Abstract

Although the risk of transfusion-transmitted hepatitis has been recently reduced, transfusion-dependent β-thalassemia patients may still develop liver disease due to viral infection or iron overload. We assessed the frequency and causes of liver dysfunction in a cohort of anti–hepatitis C virus (HCV) negative thalassemics. Of 1,481 thalassemics enrolled in 31 centers, 219 (14.8%) tested anti-HCV− by second-generation assays; 181 completed a 3-year follow-up program consisting of alanine-aminotransferase (ALT) measurement at each transfusion and anti-HCV determination by third-generation enzyme-immunoassay (EIA-3) at the end of study.

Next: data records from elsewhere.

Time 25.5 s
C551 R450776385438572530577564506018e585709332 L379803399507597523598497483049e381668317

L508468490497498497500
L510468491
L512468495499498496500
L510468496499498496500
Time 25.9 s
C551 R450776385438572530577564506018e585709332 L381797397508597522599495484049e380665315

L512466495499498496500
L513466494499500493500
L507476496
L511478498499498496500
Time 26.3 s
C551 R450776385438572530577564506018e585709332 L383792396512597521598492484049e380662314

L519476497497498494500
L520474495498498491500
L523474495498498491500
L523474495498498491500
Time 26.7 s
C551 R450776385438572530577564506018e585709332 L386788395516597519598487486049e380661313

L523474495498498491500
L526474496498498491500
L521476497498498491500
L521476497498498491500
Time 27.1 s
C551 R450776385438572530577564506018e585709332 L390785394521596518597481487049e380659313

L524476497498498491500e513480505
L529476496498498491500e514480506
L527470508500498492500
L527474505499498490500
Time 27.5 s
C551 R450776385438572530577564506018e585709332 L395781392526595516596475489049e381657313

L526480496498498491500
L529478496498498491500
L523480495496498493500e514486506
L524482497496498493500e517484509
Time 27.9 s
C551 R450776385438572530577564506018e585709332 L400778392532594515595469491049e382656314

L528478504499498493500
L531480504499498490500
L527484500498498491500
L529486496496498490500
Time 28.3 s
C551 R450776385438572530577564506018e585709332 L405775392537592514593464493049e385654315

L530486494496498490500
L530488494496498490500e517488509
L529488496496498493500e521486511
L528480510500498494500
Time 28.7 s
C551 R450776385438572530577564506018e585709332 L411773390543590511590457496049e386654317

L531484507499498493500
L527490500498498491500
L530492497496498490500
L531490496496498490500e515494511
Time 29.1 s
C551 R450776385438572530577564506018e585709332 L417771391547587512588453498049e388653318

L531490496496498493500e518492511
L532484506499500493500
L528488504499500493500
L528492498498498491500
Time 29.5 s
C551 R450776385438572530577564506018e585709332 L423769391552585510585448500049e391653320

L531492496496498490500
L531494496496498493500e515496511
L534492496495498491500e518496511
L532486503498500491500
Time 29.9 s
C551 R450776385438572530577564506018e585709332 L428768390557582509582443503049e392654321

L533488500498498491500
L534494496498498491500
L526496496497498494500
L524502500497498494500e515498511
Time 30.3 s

Serum ferritin levels were determined at baseline and at the end of follow-up. Ten patients were anti-HCV+ by EIA-3 at the end of follow-up. Of them, seven were already positive in 1992 to 1993 when the initial sera were retested by EIA-3, one tested indeterminate by confirmatory assay, and two had true seroconversion (incidence, 4.27/1,000 person years; risk of infection, 1/7,100 blood units, 95% confidence interval [CI], 1 in 2,000-1 in 71,000 units). At baseline, 67 of 174 thalassemics had abnormal ALT. Of those with normal ALT, seven subsequently developed at least one episode of moderate ALT increase (incidence, 24.6/1,000 person-years). All of the 20 patients with ferritin values ≥3,000 ng/mL had clinically relevant ALT abnormalities, as compared with 53 of 151 with <3,000 ng/mL (P< .005). Hepatic dysfunction is still frequent in thalassemics. Although it is mainly attributable to siderosis and primary HCV infection, the role of undiscovered transmissible agents cannot be excluded. © 1998 by The American Society of Hematology.